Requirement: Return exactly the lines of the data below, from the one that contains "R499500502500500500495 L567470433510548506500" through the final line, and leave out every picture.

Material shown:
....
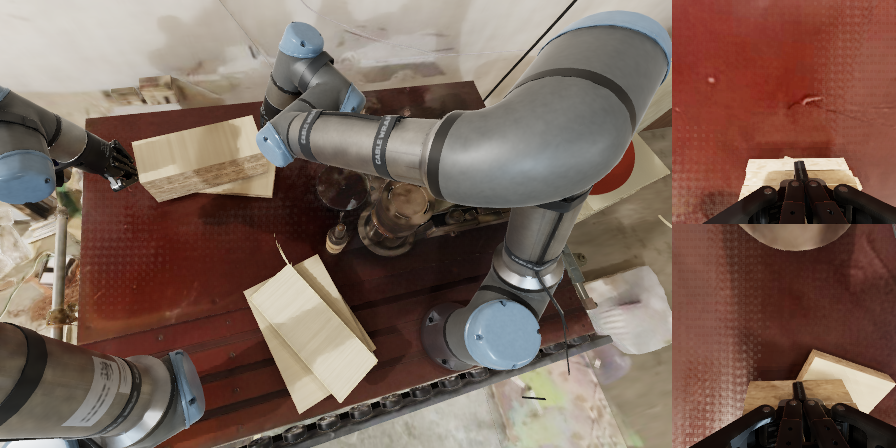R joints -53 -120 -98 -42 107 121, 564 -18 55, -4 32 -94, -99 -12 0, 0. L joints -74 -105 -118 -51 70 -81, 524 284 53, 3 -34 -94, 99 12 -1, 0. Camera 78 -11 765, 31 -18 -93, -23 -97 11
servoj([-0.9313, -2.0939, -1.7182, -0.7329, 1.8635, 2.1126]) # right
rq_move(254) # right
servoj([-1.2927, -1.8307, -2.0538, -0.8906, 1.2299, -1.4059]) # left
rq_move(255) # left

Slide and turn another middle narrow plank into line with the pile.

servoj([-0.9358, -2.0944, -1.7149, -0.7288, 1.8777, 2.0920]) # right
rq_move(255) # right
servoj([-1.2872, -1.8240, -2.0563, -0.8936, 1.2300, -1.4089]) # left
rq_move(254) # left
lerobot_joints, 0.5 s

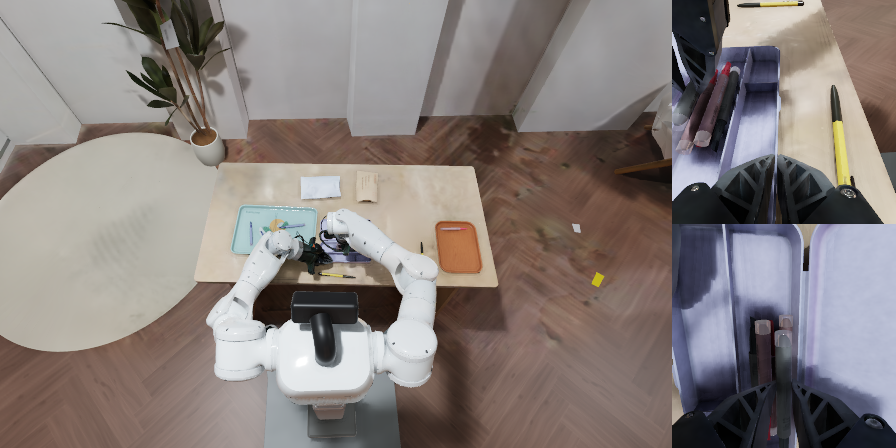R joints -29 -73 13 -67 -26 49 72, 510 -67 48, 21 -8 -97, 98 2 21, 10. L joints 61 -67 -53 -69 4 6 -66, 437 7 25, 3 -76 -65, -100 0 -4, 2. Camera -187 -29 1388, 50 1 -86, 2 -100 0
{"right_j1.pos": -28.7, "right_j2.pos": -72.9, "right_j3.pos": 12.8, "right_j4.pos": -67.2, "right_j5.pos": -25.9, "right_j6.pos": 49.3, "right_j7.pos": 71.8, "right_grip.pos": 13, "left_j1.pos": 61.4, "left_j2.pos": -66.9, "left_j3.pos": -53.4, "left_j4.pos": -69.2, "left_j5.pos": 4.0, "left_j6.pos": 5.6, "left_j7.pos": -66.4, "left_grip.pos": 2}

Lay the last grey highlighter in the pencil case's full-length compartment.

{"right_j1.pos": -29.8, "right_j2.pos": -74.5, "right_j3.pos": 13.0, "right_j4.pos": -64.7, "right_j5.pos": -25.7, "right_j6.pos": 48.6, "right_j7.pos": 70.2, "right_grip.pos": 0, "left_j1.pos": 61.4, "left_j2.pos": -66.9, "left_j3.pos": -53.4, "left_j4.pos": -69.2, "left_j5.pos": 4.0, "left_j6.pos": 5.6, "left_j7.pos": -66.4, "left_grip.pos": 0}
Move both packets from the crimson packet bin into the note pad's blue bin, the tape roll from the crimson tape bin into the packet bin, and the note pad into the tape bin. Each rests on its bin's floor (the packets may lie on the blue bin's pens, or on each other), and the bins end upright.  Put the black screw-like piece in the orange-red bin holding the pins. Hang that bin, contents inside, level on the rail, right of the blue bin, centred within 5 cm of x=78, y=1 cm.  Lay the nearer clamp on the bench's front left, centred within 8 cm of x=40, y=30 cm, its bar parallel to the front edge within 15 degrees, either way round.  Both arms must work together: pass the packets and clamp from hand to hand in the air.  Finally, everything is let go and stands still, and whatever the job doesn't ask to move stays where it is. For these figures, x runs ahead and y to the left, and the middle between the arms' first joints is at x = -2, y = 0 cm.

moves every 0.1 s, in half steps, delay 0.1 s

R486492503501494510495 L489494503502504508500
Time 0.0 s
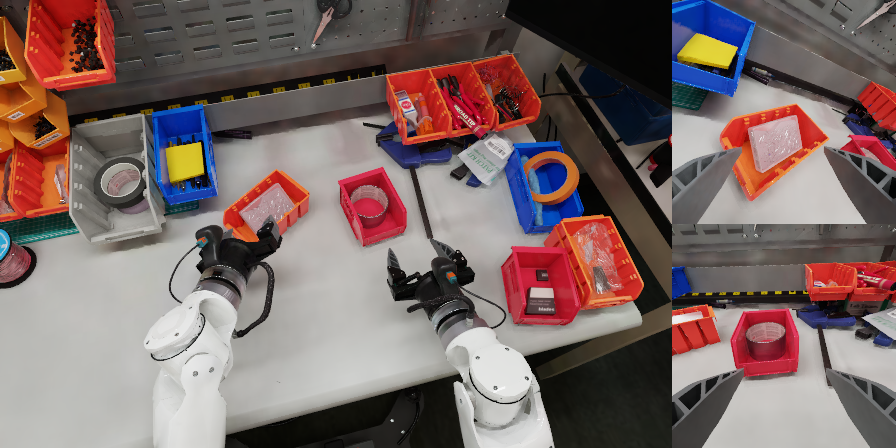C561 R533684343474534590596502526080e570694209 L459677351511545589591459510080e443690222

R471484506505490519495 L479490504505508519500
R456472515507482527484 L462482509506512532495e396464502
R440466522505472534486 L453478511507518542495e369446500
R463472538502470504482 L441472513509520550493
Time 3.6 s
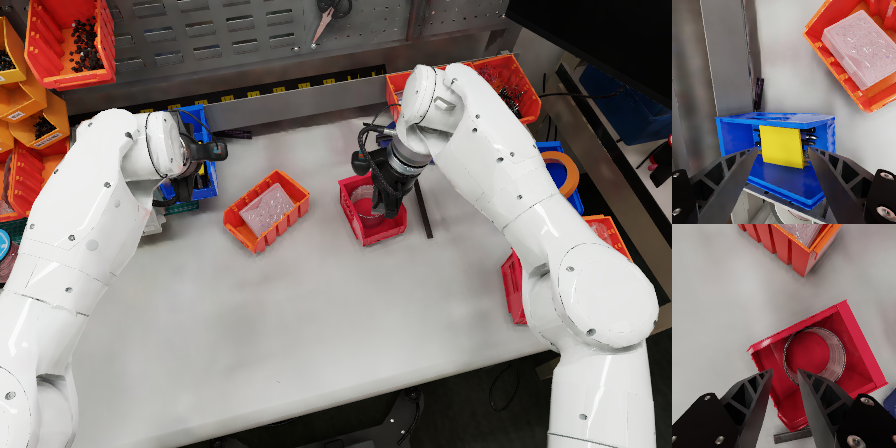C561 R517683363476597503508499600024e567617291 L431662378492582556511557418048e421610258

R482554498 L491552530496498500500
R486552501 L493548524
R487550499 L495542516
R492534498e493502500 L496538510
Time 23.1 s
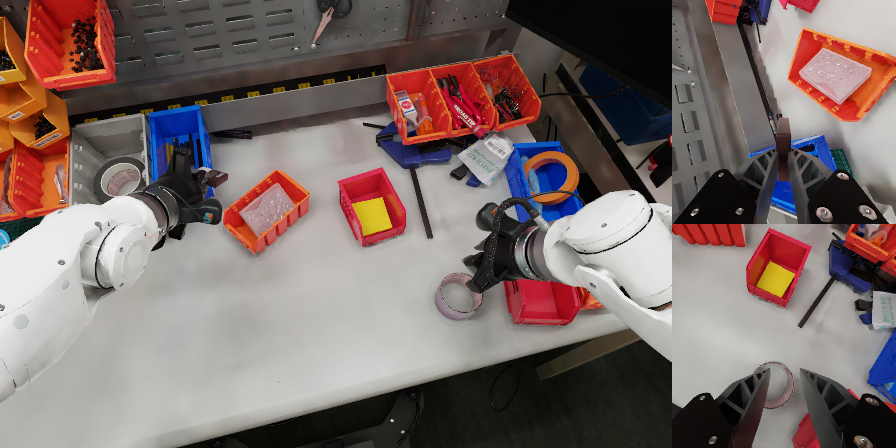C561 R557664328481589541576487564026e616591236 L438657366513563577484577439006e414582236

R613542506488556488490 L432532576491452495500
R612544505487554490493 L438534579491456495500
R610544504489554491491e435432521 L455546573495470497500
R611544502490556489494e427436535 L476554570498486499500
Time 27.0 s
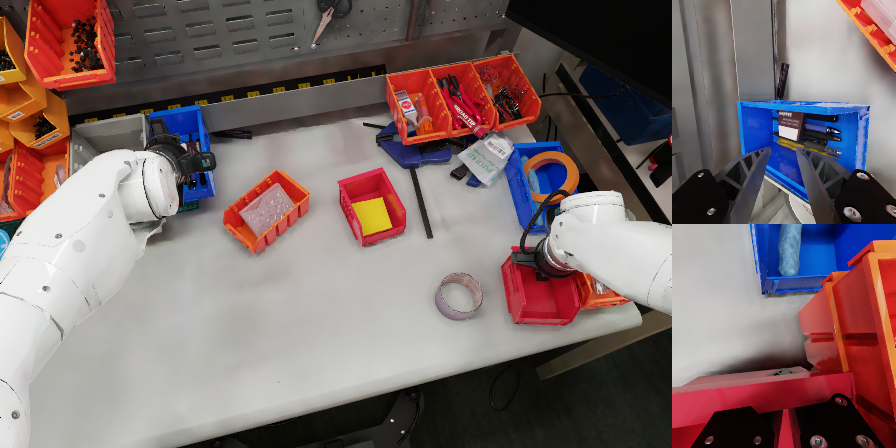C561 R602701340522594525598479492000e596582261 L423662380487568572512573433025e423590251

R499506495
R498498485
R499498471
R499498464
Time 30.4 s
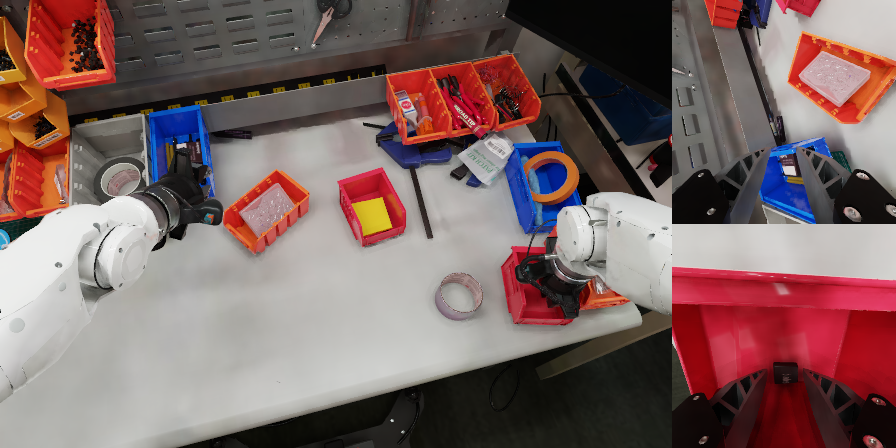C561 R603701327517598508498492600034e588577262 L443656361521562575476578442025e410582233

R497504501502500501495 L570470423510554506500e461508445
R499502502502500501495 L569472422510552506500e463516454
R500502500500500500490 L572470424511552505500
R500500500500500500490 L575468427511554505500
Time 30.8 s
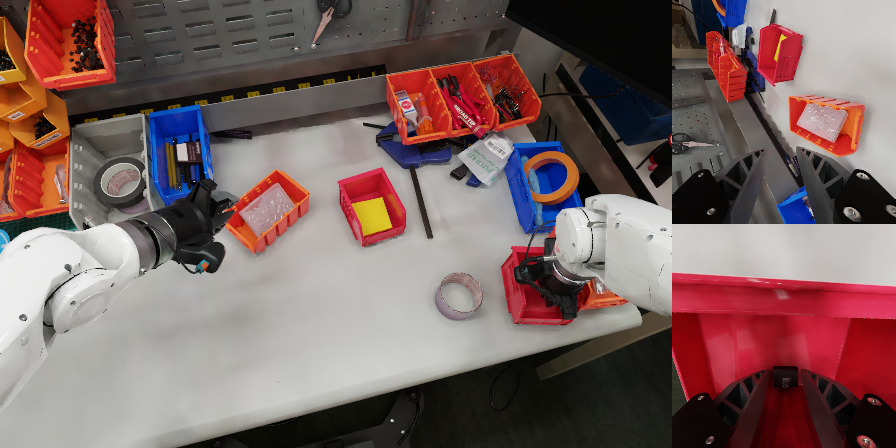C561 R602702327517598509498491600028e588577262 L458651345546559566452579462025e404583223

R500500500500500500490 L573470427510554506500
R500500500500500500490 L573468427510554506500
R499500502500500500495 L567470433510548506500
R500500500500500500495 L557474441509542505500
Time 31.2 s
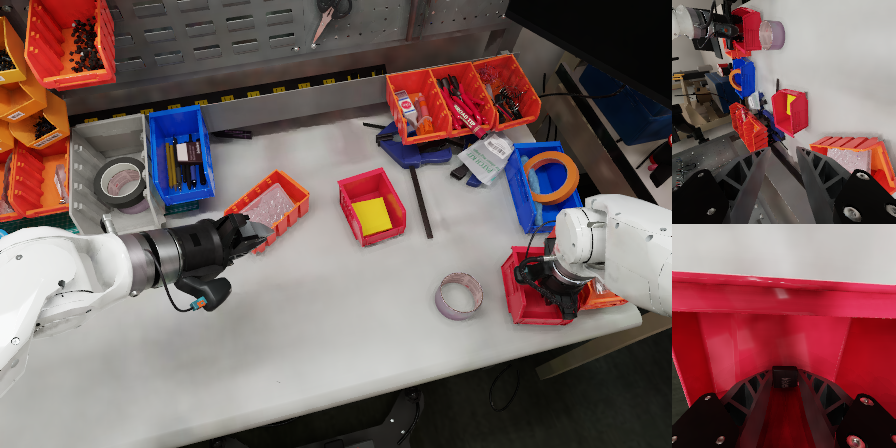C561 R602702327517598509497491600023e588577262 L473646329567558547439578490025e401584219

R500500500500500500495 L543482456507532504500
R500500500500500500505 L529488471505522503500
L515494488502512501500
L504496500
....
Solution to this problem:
R499500502500500500495 L567470433510548506500
R500500500500500500495 L557474441509542505500
Time 31.2 s
C561 R602702327517598509497491600023e588577262 L473646329567558547439578490025e401584219

R500500500500500500495 L543482456507532504500
R500500500500500500505 L529488471505522503500
L515494488502512501500
L504496500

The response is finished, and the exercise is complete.